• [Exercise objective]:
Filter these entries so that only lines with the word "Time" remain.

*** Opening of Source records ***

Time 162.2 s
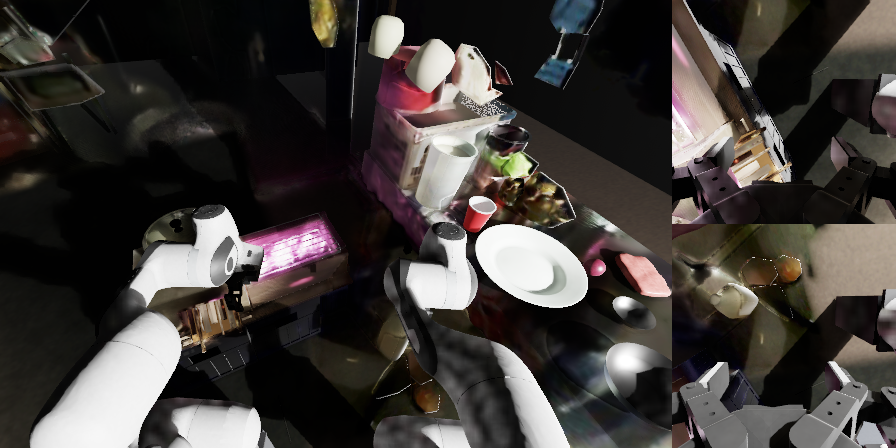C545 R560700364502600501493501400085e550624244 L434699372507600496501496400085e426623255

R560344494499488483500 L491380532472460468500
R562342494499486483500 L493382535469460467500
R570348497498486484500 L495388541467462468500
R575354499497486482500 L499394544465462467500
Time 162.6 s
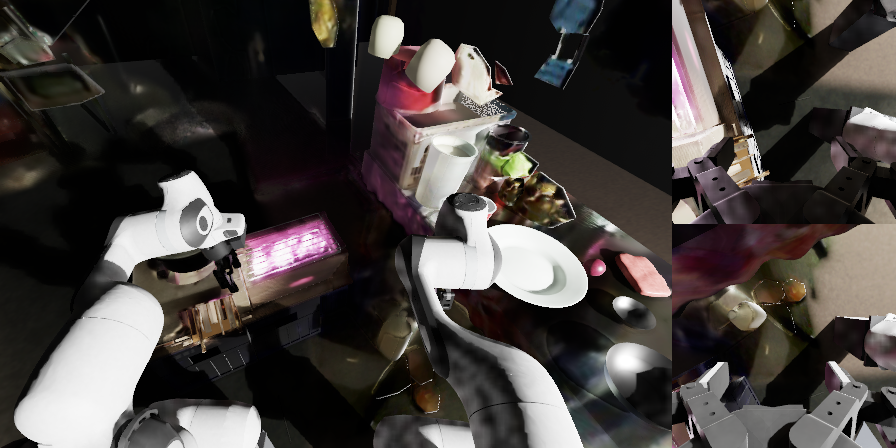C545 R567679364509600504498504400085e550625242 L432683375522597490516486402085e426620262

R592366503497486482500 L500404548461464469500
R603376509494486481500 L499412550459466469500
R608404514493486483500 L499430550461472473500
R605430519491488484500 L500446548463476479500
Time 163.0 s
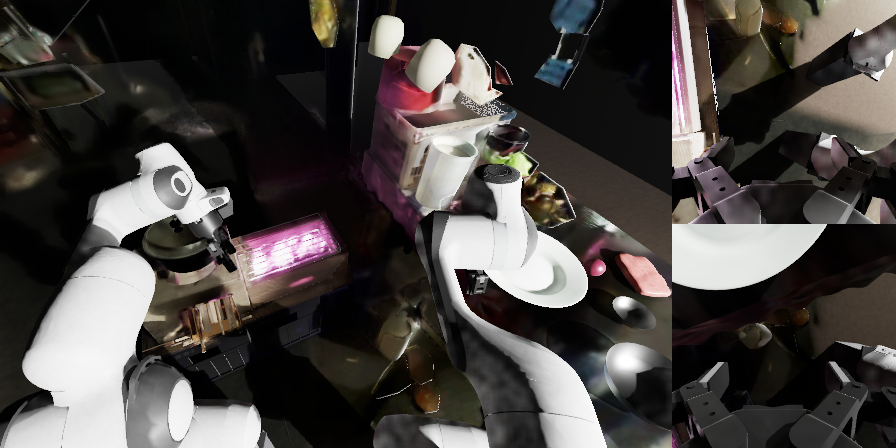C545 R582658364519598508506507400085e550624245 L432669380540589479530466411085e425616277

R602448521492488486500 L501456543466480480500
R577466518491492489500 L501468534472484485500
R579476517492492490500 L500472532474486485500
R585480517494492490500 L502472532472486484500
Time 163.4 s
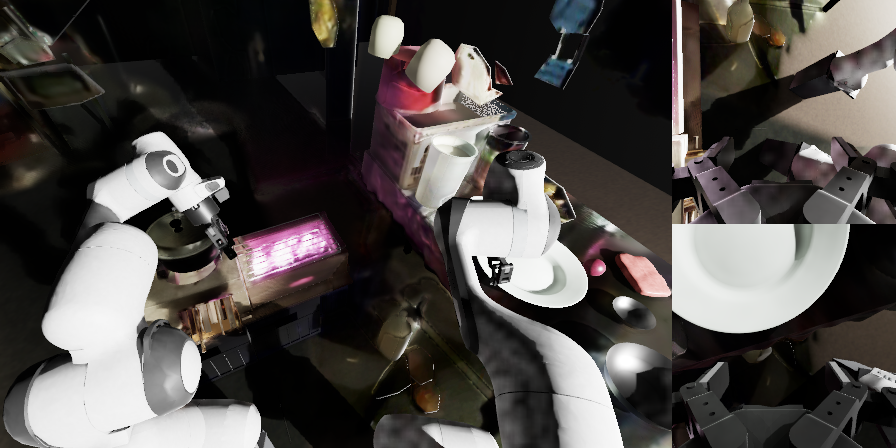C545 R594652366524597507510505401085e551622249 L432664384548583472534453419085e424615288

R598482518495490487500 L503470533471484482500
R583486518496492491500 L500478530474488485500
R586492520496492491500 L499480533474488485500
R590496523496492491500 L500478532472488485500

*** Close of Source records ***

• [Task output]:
Time 162.2 s
Time 162.6 s
Time 163.0 s
Time 163.4 s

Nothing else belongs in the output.